An vielen Fachhochschulen beginnen die Aufnahmeverfahren bereits im März, insbesondere für die besonders begehrten Plätze in Gesundheitsstudien. Im Technik-Bereich werden hingegen an manchen FHs bis knapp vor Studienbeginn im Herbst noch letzte Studienplätze vergeben. Die Uni-Aufnahmetests finden in den Sommerferien statt – mit Ausnahme mancher Kunstuniversitäten. Dennoch endet die Bewerbungsfrist teilweise erheblich früher: Die Anmeldung für den Medizin-Aufnahmetest (MedAT) im Juli schließt bereits im März. Für Uni-Studien ohne Zugangsbeschränkungen endet die Zulassungsfrist meist erst wenige Wochen vor Semesterbeginn. 2022 ist etwa an der Uni Wien bis September Zeit, sich einzuschreiben.

ABSCHLUSS

Seit der Umstellung auf das Bologna-System schließen Uni- und FH-Studien mit denselben Abschlüssen ab: Nach drei bis vier Jahren gelangt man zum Bachelor, nach weiteren ein bis zwei Jahren zum Master. An den Universitäten gibt es noch Ausnahmen, so sind etwa die Rechtswissenschaften meist noch als Diplomstudium mit Magisterabschluss organisiert.

ENTSCHEIDUNG

Bei der Entscheidung für oder gegen eine bestimmte Hochschule soll eines immer im Mittelpunkt stehen: Wo kann man die eigenen Stärken und Interessen am besten entfalten? Übrigens: Immer mehr Studierende machen den Bachelor an der Uni und den Master an der FH oder umgekehrt. Die Antwort auf die Frage „Uni oder FH?“ lautet daher immer öfter: Beides!

AUFNAHMETESTS – SCHLÜSSEL ZUM STUDIUM

Wie heißt es so schön? Die Matura öffnet alle Türen…leider nicht ganz. Nicht wenige Studiengänge sind mit Zugangsbeschränkungen belegt – ein Aufnahmetest muss absolviert werden. Wichtige Infos findest du unter www.aufnahmepruefung.at.

VORBEREITUNG – NUR WIE?

Bei universitären Aufnahmeverfahren kann vor allem das umfangreiche Stoffgebiet, das es zu lernen gilt, einschüchternd wirken. Doch das große Pensum zielt darauf ab, dich auf die Lernmengen des Studiums vorzubereiten. Bewahre also Ruhe und teil dir den Stoff gut ein, bitte eventuell eine Fachlehrkraft an deiner Schule um Hilfe.

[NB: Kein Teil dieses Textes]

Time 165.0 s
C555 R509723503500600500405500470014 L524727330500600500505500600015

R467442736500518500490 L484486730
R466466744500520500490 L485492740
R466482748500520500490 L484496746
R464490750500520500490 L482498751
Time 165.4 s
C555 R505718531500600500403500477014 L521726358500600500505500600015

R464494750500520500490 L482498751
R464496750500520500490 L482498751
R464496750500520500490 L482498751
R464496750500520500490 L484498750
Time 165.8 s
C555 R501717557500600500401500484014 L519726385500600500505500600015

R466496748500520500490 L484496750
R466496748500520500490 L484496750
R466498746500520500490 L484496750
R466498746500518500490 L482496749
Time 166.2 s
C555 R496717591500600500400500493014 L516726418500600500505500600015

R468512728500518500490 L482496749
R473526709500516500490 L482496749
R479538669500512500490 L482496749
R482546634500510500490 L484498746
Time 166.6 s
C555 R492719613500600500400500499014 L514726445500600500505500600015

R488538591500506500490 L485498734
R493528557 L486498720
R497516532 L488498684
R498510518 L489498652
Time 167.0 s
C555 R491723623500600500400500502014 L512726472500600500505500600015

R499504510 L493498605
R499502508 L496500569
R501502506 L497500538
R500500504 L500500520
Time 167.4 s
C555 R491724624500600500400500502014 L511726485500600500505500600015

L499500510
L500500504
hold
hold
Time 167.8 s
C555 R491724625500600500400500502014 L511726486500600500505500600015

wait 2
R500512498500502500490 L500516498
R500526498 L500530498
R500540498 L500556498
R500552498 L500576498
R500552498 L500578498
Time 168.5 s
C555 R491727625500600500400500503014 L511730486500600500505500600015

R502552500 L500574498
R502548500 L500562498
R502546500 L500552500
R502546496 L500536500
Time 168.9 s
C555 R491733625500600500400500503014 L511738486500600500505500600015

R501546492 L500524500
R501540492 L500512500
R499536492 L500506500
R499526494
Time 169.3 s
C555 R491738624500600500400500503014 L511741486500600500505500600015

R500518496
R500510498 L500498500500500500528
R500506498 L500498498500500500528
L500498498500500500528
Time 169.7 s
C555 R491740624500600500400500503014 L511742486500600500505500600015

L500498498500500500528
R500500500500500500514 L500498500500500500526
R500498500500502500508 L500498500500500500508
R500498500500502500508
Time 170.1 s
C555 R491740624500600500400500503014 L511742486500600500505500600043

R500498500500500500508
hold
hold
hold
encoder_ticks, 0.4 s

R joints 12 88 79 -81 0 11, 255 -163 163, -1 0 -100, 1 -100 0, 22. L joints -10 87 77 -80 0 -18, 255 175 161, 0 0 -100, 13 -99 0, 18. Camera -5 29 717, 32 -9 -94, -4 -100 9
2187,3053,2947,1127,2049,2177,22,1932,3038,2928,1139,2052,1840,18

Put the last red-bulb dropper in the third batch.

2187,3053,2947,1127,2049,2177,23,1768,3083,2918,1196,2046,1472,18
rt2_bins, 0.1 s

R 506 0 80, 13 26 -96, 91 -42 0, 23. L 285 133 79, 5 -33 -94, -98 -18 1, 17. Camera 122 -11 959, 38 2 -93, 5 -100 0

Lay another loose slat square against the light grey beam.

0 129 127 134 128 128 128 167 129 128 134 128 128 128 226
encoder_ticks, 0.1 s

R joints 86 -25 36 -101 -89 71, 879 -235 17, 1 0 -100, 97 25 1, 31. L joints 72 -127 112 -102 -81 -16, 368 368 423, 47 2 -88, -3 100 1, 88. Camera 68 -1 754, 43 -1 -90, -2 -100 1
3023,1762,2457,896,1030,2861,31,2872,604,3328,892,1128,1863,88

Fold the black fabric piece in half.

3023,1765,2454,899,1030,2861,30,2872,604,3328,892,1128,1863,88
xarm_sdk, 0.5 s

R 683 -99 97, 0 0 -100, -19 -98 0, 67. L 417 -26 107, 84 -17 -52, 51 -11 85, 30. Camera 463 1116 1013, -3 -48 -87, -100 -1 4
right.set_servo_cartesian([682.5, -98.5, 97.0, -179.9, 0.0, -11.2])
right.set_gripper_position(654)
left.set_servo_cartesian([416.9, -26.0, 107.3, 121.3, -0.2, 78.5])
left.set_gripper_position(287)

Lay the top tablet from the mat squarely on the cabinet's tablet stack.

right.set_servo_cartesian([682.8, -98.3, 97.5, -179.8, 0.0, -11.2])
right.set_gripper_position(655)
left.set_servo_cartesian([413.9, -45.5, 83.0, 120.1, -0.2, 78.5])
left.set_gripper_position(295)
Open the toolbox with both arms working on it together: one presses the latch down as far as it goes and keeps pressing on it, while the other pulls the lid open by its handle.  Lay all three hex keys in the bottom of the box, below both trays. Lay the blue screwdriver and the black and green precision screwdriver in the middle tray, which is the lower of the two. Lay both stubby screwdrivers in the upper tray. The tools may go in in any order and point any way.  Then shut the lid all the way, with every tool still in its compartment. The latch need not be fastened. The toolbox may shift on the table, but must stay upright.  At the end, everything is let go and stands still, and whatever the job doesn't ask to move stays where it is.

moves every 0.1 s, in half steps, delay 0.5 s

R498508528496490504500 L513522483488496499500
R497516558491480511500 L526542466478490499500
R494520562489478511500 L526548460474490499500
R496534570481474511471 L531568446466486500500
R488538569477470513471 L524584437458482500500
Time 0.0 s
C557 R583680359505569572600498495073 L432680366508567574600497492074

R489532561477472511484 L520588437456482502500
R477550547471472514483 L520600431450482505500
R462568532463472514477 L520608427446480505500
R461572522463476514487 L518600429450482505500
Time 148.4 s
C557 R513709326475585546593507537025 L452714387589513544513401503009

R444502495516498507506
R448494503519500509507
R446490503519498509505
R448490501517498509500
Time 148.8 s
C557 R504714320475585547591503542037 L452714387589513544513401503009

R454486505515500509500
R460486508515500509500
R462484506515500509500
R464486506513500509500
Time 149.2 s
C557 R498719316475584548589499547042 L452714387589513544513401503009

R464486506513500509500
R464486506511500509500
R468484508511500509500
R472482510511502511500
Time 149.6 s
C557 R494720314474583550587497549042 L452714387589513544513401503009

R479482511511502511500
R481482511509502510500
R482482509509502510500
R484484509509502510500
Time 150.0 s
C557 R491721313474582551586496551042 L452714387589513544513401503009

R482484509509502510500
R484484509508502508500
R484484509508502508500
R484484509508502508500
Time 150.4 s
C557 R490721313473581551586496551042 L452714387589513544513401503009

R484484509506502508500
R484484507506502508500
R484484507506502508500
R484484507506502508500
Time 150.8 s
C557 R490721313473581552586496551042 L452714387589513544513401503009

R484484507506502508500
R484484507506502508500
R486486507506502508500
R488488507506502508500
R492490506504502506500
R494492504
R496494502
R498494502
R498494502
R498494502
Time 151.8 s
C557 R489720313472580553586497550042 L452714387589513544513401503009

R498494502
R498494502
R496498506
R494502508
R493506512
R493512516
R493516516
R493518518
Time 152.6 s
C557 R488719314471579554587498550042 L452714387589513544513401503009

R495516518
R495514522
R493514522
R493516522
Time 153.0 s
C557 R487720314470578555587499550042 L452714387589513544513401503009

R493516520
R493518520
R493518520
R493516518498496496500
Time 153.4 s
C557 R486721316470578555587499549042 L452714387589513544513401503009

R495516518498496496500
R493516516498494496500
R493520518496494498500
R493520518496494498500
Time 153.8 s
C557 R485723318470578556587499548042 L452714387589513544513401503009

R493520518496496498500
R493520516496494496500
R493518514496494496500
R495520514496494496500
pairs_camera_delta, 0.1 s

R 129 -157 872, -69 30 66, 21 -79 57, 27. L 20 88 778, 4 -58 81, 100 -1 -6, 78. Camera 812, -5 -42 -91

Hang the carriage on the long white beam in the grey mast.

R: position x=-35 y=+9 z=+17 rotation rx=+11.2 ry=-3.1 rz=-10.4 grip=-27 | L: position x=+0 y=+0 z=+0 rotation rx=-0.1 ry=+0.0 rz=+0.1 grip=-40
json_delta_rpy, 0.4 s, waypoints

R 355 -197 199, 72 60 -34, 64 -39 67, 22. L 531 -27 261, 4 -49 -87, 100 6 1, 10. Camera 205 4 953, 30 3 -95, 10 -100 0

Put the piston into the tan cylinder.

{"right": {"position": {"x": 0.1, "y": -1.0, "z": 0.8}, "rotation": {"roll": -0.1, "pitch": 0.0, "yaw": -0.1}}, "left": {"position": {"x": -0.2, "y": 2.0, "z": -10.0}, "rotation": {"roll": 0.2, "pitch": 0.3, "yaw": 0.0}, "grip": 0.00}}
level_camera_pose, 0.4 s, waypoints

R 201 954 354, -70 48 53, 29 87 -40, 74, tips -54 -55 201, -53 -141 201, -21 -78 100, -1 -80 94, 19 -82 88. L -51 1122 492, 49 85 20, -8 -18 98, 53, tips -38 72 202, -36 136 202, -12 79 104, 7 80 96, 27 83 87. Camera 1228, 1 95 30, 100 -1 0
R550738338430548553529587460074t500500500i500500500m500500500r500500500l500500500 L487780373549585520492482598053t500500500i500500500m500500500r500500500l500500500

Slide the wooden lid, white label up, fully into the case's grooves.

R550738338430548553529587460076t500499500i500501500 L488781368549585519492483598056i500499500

An FHs hat die Aufnahmeprüfung oft große Ähnlichkeit mit Intelligenztests. Die Aufgabenstellungen können anfangs verwirrend und ungewohnt sein, es gibt jedoch zahllose Testtrainer, mit deren Hilfe du dich auf genau vorbereiten kannst.

AUFNAHMETESTS

WO WERDEN AUFNAHMETESTS GEMACHT?

Vor einem FH-Studium erwartet dich ein (meist mehrstufiger) Aufnahmetest und auch einige Universitätsstudiengänge sind mittlerweile zugangsbeschränkt. Dort finden die Prüfungen aber nur statt, wenn mehr Anmeldungen als Studienplätze eintrudeln. Es kann also sein, dass dir diese Hürde erspart bleibt.

ACHTUNG! ANMELDEFRIST

Vor allem bei Studien, die an einen Aufnahmetest geknüpft sind, ist es wichtig, sich rechtzeitig anzumelden. Über die Anmeldefristen solltest du dich rechtzeitig informieren. An den FHs ist die Deadline meist im April oder Mai erreicht, während man an den Universitäten oft bis Juni oder Juli Zeit hat. Trotzdem solltest du dich früh informieren, um Zeit für die Vorbereitung zu haben. Außerdem wichtig: An Universitäten kann eine Testgebühr anfallen.

ABLAUF

Die meisten Aufnahmeprüfungen werden am Computer absolviert. Dieser wird vor Ort bereitgestellt. Manchmal verlässt man sich aber auch noch auf Papier und Stift. Handschriftliche Notizen sind jedenfalls erlaubt. Beachte die Instruktionen und Hinweise der Testleitung und gib einfach dein Bestes!

UND WENN ES NICHT KLAPPT?

Nur den Kopf nicht hängen lassen! Jedes Jahr bewerben sich hunderte, wenn nicht sogar tausende Studierende für einen Platz in dem Studiengang, den auch du dir gewünscht hättest. Wenn das Fach dich wirklich begeistert, versuche im nächsten Jahr noch einmal dein Glück! Es gibt viele Möglichkeiten, das „Gap Year“ zu überbrücken und du hast damit ausreichend Zeit, dich noch besser vorzubereiten.